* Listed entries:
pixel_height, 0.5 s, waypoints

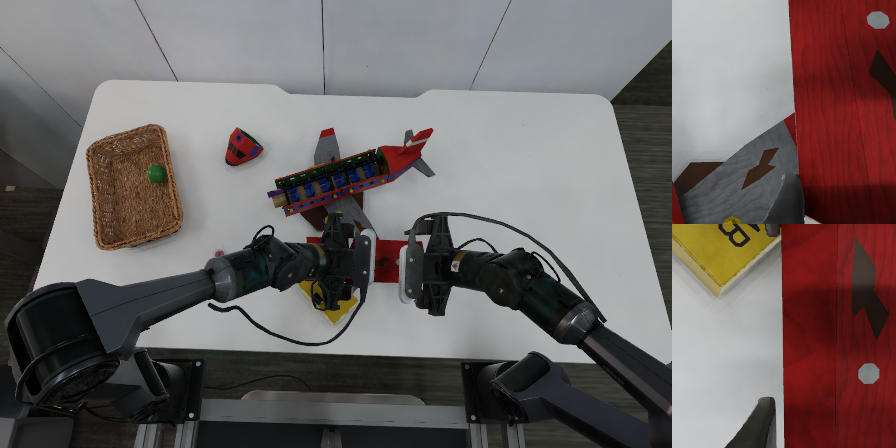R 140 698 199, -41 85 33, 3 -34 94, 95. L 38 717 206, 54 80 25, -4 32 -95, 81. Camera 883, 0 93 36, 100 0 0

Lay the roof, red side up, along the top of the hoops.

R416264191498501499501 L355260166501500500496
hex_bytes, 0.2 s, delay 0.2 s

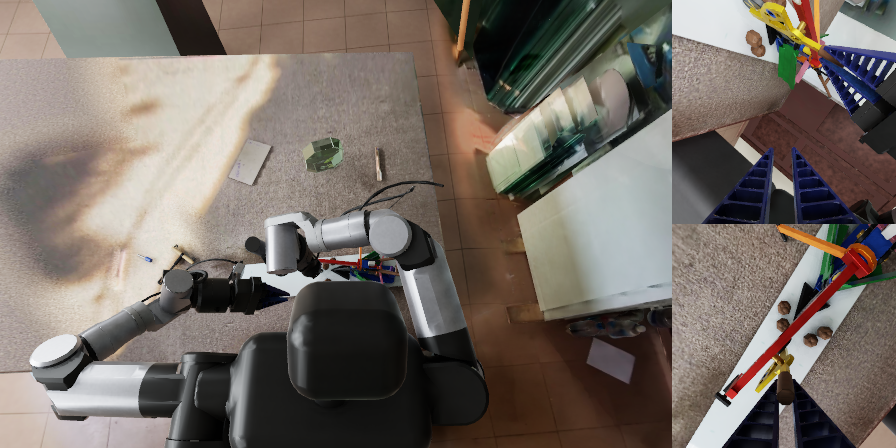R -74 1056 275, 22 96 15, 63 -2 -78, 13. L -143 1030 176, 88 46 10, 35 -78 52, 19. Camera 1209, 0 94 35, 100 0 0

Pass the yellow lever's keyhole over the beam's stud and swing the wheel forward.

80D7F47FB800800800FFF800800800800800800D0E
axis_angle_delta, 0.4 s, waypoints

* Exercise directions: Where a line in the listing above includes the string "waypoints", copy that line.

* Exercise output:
pixel_height, 0.5 s, waypoints
axis_angle_delta, 0.4 s, waypoints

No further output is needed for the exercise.